1. Cardiovascular Emergencies (Stroke or Angina/Myocardial Infarction)
- Risk Factors: History of Hypertension, Atrial Fibrillation, TIA, and Hyperlipidaemia.
A. Stroke
Potential Emergency: The patient’s history of a TIA significantly increases their risk of a stroke.
Response:
- Stop dental treatment.
- Call 000 immediately. Time is critical.
- Use the F.A.S.T. test:
- Face: Check if their mouth has drooped.
- Arms: Ask them to lift both arms.
- Speech: Check if their speech is slurred or if they can understand you.
- Time: Note the time the symptoms started.
- Maintain the patient’s airway and monitor vital signs (blood pressure, heart rate, oxygen saturation) until help arrives.
- Do not give aspirin, as the stroke could be haemorrhagic.

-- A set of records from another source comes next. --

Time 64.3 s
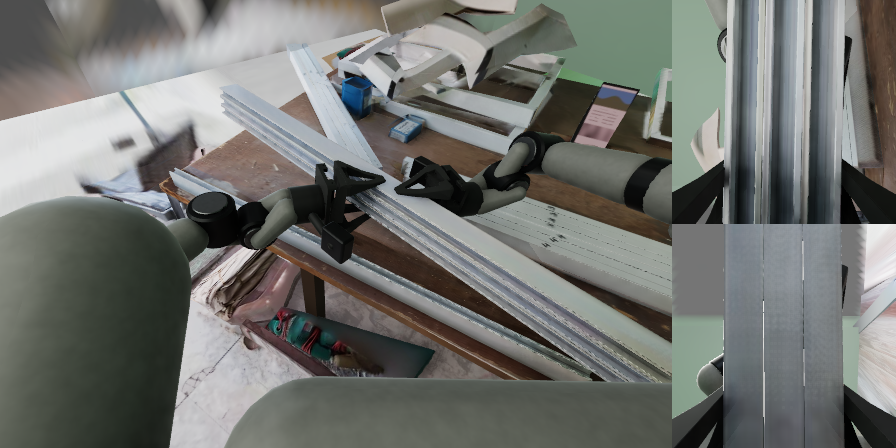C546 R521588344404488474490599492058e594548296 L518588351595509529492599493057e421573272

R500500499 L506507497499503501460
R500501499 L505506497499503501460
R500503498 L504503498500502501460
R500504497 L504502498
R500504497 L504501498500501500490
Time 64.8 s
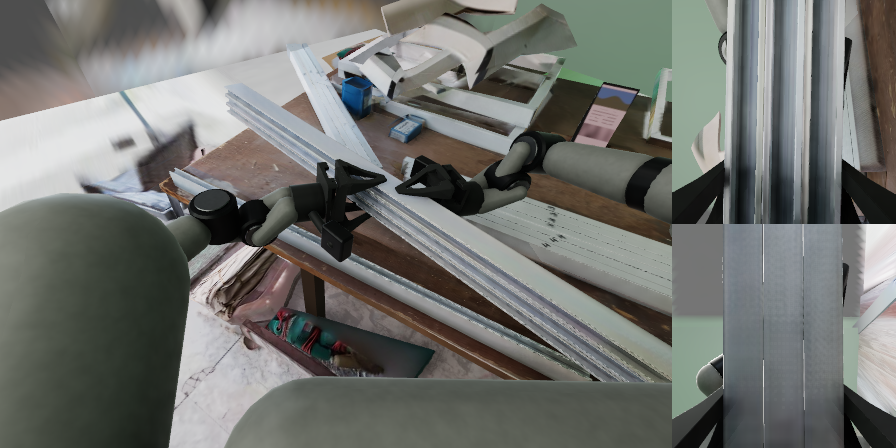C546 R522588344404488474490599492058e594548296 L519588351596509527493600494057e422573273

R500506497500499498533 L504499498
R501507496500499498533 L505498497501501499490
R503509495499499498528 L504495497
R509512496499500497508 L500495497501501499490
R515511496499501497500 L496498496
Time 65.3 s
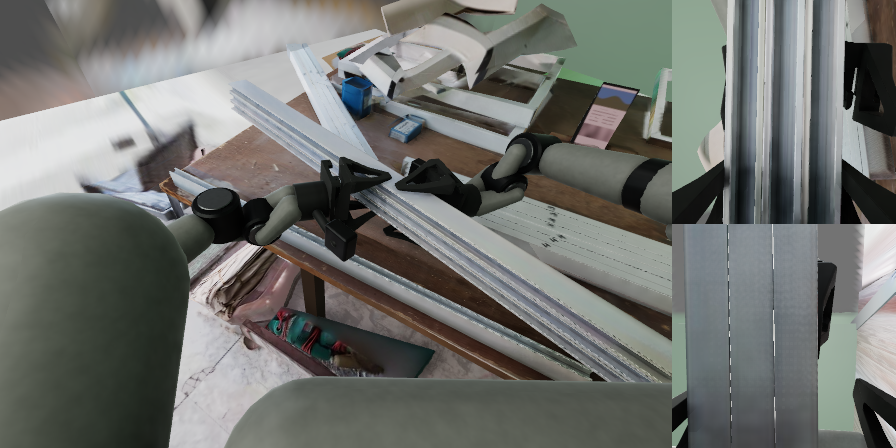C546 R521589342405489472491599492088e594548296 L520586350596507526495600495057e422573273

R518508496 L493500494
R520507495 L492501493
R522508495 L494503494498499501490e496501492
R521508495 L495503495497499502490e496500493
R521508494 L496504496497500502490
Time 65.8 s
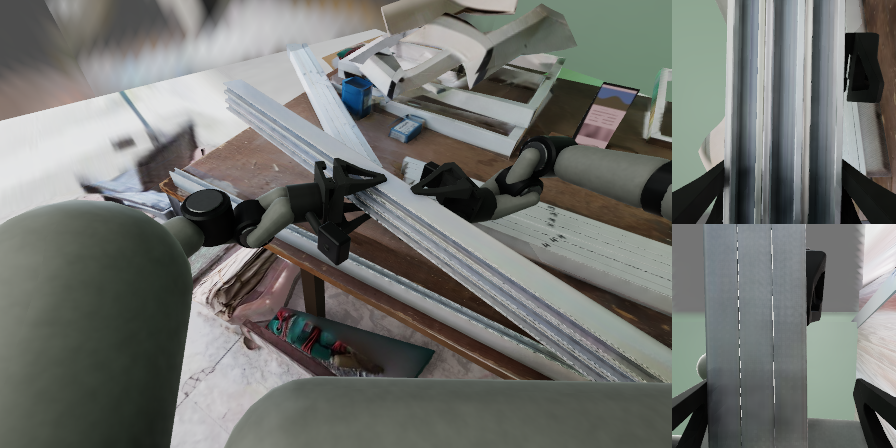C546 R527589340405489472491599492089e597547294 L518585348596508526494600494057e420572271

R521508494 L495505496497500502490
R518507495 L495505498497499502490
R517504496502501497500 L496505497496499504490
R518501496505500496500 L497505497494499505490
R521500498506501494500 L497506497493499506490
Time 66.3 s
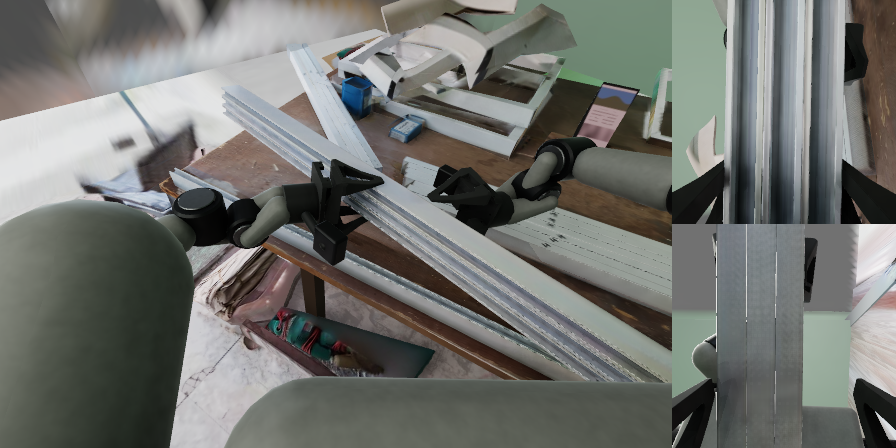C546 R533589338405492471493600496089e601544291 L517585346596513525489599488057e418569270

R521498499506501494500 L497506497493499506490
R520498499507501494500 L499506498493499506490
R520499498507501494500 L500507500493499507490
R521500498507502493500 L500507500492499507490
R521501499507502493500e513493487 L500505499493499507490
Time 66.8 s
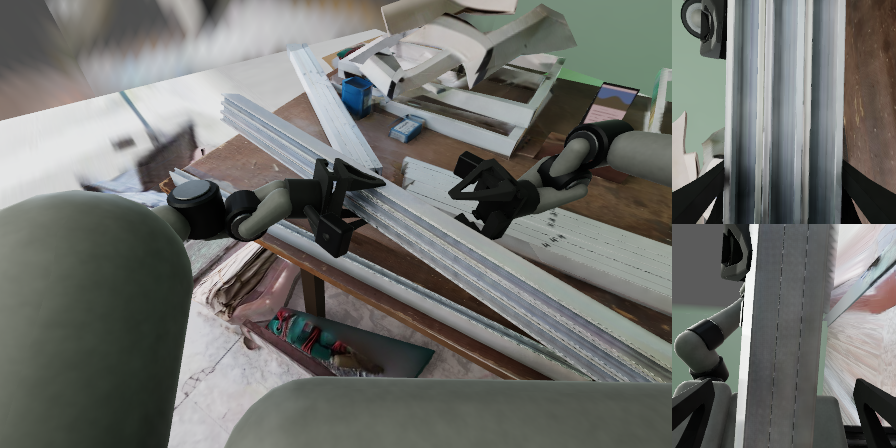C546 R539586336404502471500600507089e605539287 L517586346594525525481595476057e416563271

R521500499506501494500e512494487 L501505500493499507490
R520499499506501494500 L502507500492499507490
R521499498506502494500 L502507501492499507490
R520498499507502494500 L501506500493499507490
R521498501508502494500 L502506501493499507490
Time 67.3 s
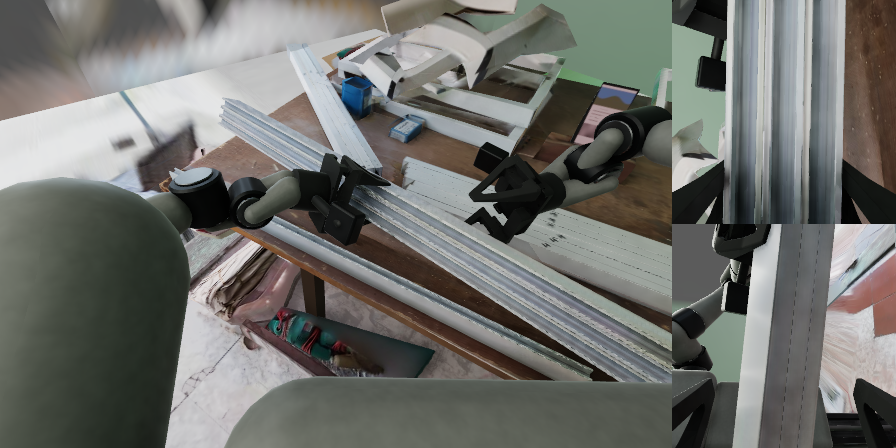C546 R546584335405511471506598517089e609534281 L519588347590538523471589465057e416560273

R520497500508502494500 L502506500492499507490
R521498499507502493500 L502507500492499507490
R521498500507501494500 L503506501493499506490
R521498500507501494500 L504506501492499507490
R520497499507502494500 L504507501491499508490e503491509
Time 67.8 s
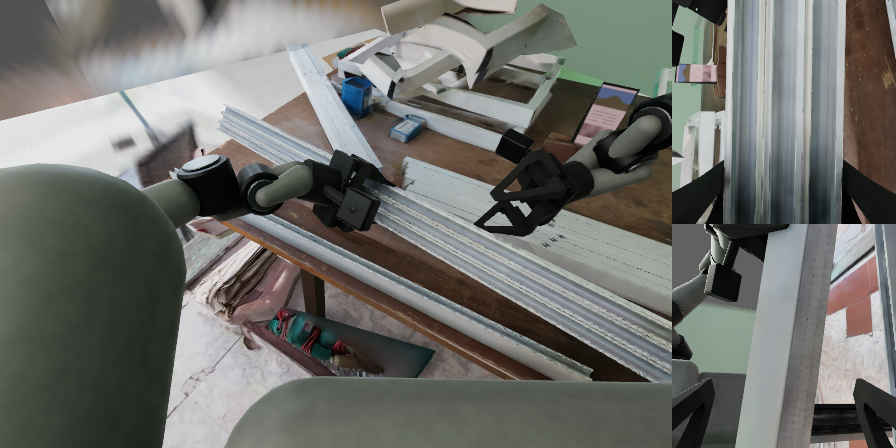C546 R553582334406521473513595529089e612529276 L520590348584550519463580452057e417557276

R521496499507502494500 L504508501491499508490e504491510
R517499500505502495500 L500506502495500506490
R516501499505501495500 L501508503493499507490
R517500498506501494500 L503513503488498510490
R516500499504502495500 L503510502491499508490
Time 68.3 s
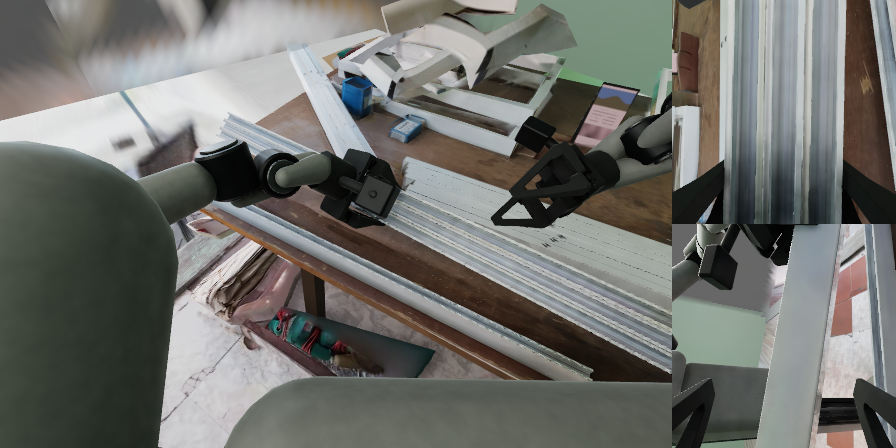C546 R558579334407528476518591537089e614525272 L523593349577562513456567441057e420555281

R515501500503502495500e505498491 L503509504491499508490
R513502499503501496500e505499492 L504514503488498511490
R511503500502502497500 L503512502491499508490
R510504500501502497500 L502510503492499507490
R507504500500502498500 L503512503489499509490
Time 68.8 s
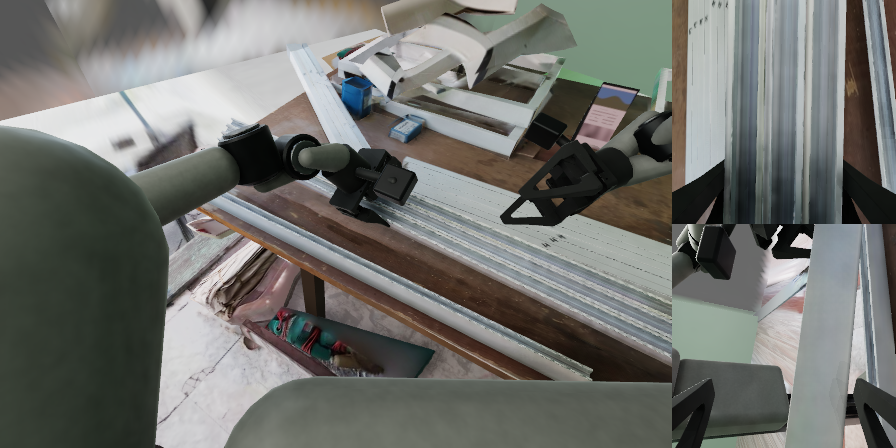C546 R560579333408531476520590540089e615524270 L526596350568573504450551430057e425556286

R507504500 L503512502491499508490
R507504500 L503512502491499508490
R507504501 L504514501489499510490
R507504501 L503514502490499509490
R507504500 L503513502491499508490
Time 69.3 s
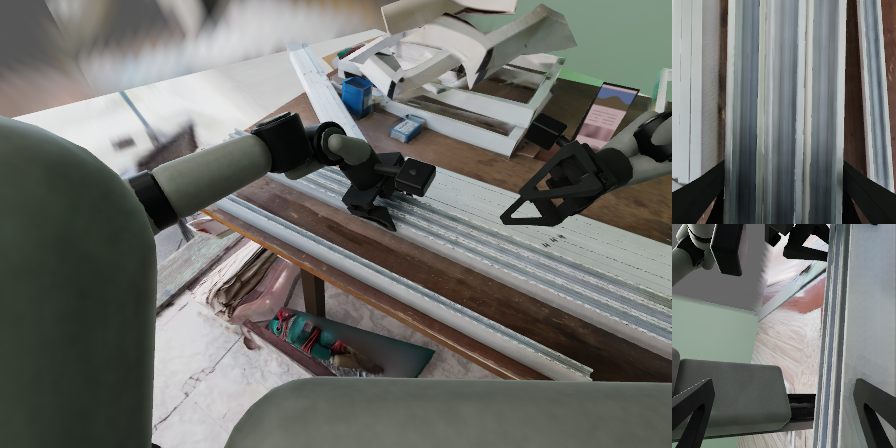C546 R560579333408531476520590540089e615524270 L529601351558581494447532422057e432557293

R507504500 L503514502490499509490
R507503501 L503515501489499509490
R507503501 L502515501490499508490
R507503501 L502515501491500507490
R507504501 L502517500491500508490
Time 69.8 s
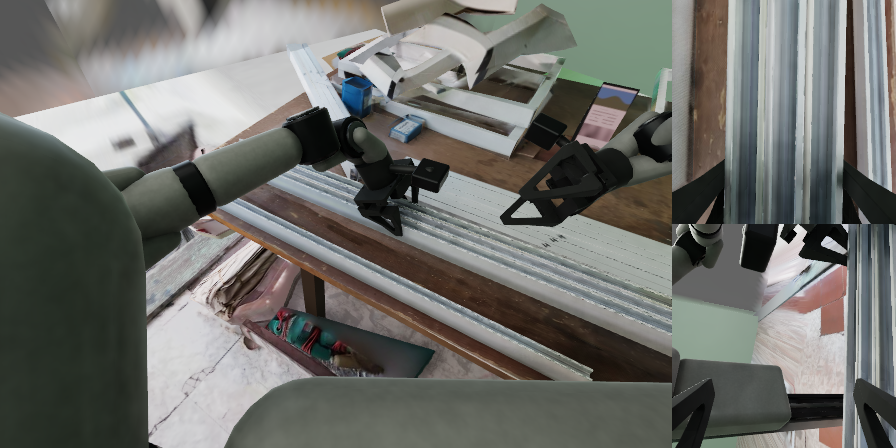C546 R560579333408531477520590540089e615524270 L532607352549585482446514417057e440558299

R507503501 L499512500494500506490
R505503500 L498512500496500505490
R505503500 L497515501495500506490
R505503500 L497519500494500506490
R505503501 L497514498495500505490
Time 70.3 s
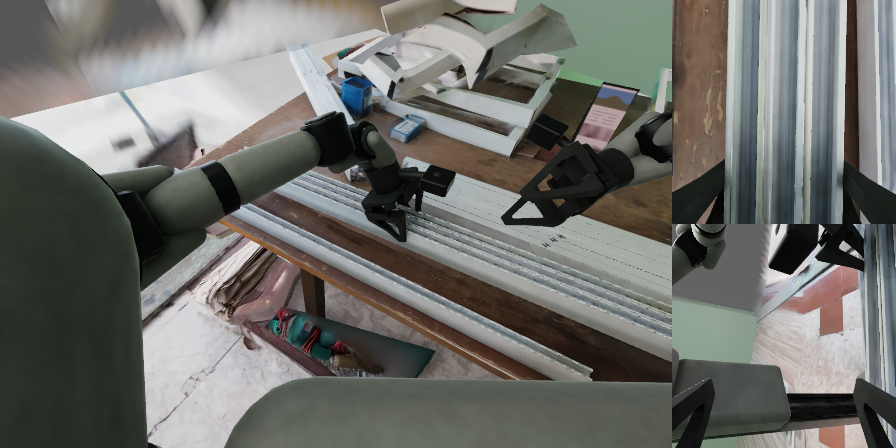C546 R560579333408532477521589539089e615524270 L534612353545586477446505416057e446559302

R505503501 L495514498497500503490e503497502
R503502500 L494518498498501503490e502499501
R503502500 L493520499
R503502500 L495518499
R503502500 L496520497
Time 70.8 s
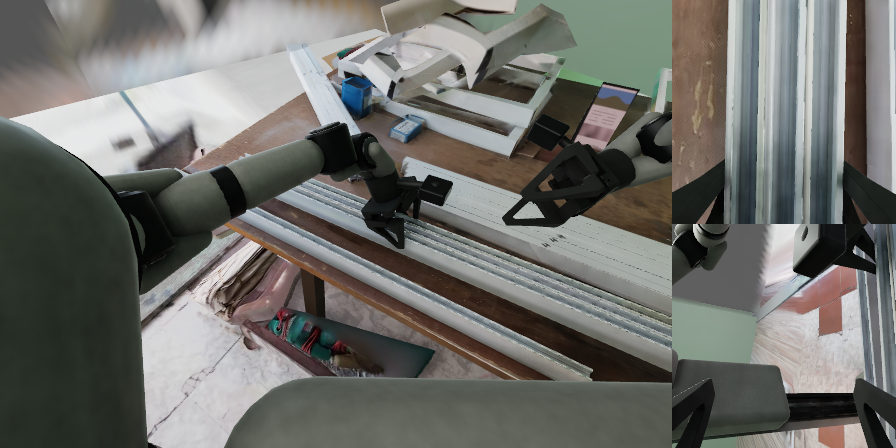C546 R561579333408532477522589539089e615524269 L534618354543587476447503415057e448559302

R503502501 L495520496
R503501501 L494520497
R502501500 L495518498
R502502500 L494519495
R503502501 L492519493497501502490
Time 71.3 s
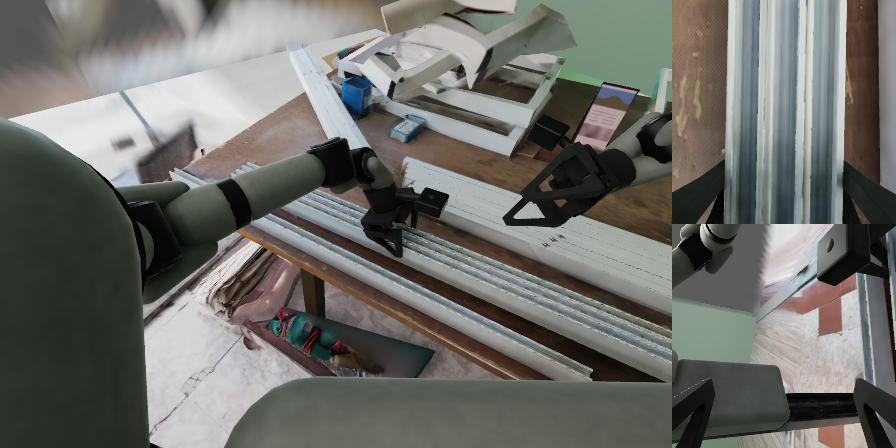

- Start basic life support if the patient loses consciousness.
B. Acute Angina or Myocardial Infarction (MI)
Potential Emergency: Uncontrolled hypertension and hyperlipidaemia are major risk factors for an acute coronary syndrome (ACS).
Response:
- Stop dental treatment.
- Call 000, as this should be treated as a new or severe chest pain event.
- Administer Aspirin 300 mg (chewed or dissolved).
- Administer Glyceryl Trinitrate (GTN) spray (400 micrograms sublingually) if available and the patient has a known history of angina. This can be repeated every 5 minutes (max 3 doses).
- Monitor vital signs (BP, heart rate, oxygen saturation).
- Provide supplemental oxygen if saturation drops below 90%.
- Reassure the patient and keep them calm.
- If the patient loses consciousness, begin basic life support and use an AED if available.
2. Endocrine Emergency (Hypoglycemia)
- Risk Factors: Type 2 Diabetes with a high HbA1c (8.9%), indicating poor glycaemic control. A stressful appointment or a missed meal before treatment can trigger this.
Potential Emergency: Hypoglycemia (low blood sugar).
Response (if patient is conscious):
- Stop dental treatment.
- Administer 15g of a fast-acting glucose product (e.g., juice box, glucose gel, jelly beans).
- If there is no improvement after 15 minutes, repeat the glucose dose.
- Once symptoms improve, provide a longer-acting carbohydrate (e.g., a sandwich).
- Keep the patient under observation and advise them not to drive home.
Response (if patient is drowsy, uncooperative, or unconscious):
- Stop dental treatment.
- Call 000.
- Start basic life support.
3. Respiratory Emergency (COPD Exacerbation)
- Risk Factors: History of mild COPD. Stress or being in a supine position for too long can trigger an exacerbation.
Potential Emergency: Acute shortness of breath or bronchospasm, similar to an asthma attack.
Response:
- Stop dental treatment and sit the patient upright.
- Administer 4 puffs of their salbutamol inhaler via a spacer (one puff at a time, followed by 4 breaths).
- Wait 4 minutes.
- If there is little or no improvement, give another 4 puffs.
- If the attack becomes severe or there is still no improvement, call 000 and continue administering the inhaler as needed while waiting for assistance.